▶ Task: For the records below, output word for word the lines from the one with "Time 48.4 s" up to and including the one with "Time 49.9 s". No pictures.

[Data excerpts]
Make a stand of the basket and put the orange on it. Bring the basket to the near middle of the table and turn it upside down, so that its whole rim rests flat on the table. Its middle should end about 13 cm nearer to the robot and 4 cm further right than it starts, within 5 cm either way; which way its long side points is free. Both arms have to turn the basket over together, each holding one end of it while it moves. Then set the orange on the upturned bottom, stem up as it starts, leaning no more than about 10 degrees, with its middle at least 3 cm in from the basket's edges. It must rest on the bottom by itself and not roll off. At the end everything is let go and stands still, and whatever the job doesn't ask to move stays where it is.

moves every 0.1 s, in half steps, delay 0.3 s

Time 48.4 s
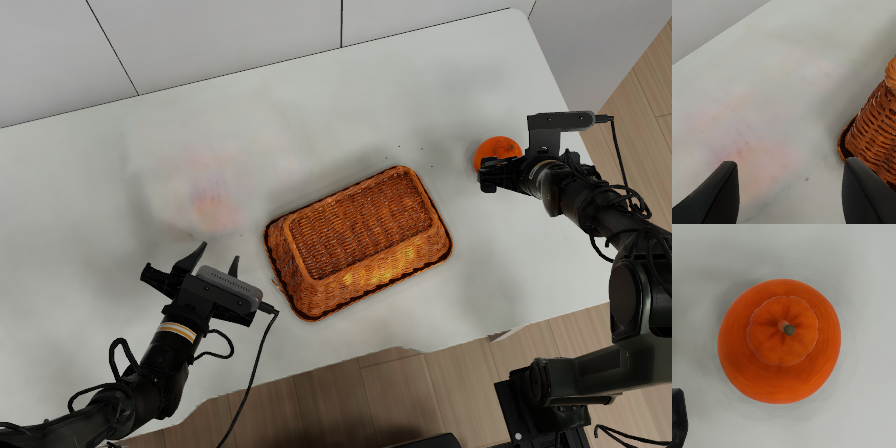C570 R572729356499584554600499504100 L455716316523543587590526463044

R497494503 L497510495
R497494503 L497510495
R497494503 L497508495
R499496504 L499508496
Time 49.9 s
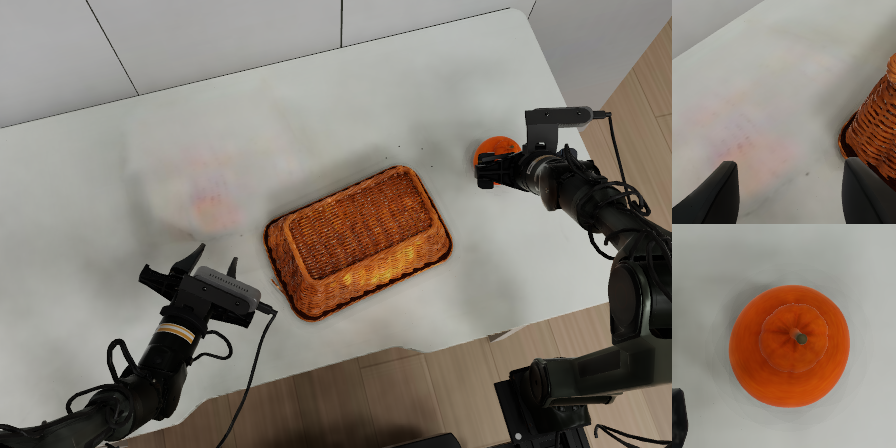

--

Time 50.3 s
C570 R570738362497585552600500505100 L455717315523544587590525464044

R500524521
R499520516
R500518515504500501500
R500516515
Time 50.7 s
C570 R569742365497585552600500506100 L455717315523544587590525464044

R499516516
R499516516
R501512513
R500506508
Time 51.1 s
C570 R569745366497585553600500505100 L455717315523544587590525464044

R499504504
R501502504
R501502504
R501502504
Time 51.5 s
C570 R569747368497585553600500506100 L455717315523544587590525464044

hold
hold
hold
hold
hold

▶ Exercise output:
Time 48.4 s
C570 R572729356499584554600499504100 L455716316523543587590526463044

R497494503 L497510495
R497494503 L497510495
R497494503 L497508495
R499496504 L499508496
Time 49.9 s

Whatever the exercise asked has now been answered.